Financial statements, March 31, 2015
7. Notes to financial statments: Authority and purpose
The Canadian Grain Commission Revolving Fund ("CGC", "the Revolving Fund" or "the Fund") derives its authority from the Canada Grain Act. The Canadian Grain Commission's mandate as set out in the Act is to, in the interest of grain producers, establish and maintain standards of quality for Canadian grain, regulate grain handling in Canada and to ensure a dependable commodity for domestic and export markets.
In order to effectively pursue its mandate, the Canadian Grain Commission aims to achieve the following strategic outcome: Canada's grain is safe, reliable and marketable and Canadian grain producers are properly compensated for grain deliveries to licensed grain companies.
The Canadian Grain Commission's Program Alignment Architecture has five programs. The Quality Assurance Program, Quantity Assurance Program, Grain Quality Research Program, and Producer Protection Program each contribute to making progress to the sole strategic outcome. The Internal Services program supports all other programs within the Canadian Grain Commission.
The Canadian Grain Commission Revolving Fund was established under Appropriation Act No. 6, 1994-1995. The Fund has a continuing non-lapsing authority from Parliament to make payments out of the Consolidated Revenue Fund for working capital, capital acquisitions and temporary financing of accumulated operating deficits, the total of which cannot exceed $2,000,000 at any time.

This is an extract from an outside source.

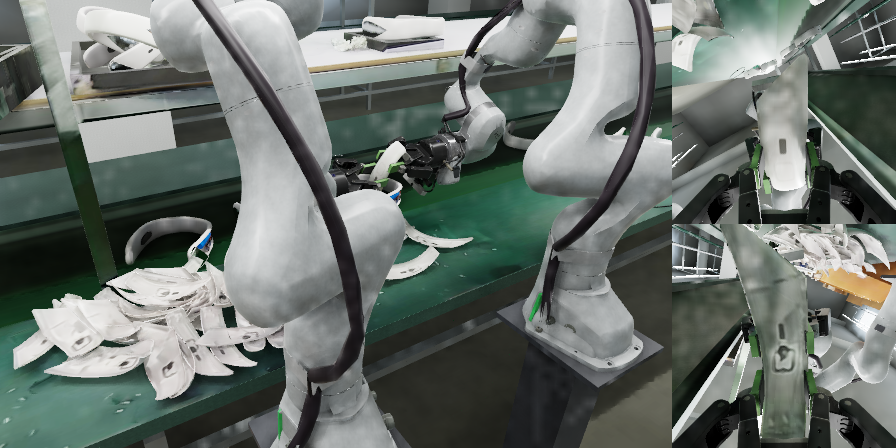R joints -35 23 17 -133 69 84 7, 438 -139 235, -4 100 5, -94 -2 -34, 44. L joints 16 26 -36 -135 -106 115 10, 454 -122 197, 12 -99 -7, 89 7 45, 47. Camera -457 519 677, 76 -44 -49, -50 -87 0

The Canadian Grain Commission received authorization from Treasury Board to access its net authority provided for a total amount up to $7,946,483 in fiscal year 2014-2015 to allow payments for severance obligations that have been expensed in previous years.
In the fall of 2012, two initiatives were announced that have impacted the services and organizational structure of the Canadian Grain Commission. Firstly, Bill C-45, containing proposed amendments to the Canada Grain Act, was introduced in Parliament. Secondly, on November 1, 2012, the Canadian Grain Commission launched consultations on Canadian Grain Commission user fees that reflected an updated Canada Grain Act and streamlined Canadian Grain Commission operations. Bill C-45 received Royal Assent on December 14, 2012. The amendments to the Canada Grain Act came into force on August 1, 2013. Updated user fees took effect August 1, 2013, concurrent with changes to the Canada Grain Act. In response to both the legislative changes and restructured user fees, the Canadian Grain Commission has adjusted its workforce (note 6), organizational design, and operations.
The revised funding model which came into effect on August 1, 2013, is based on full cost recovery through user fees and ongoing appropriations. Until the implementation of this model, the Canadian Grain Commission was funded through its ongoing appropriations, fees collected and special appropriation.
In accordance with the Government's policy on self-insurance, the Canadian Grain Commission does not carry its own insurance. The Canadian Grain Commission is not subject to income tax.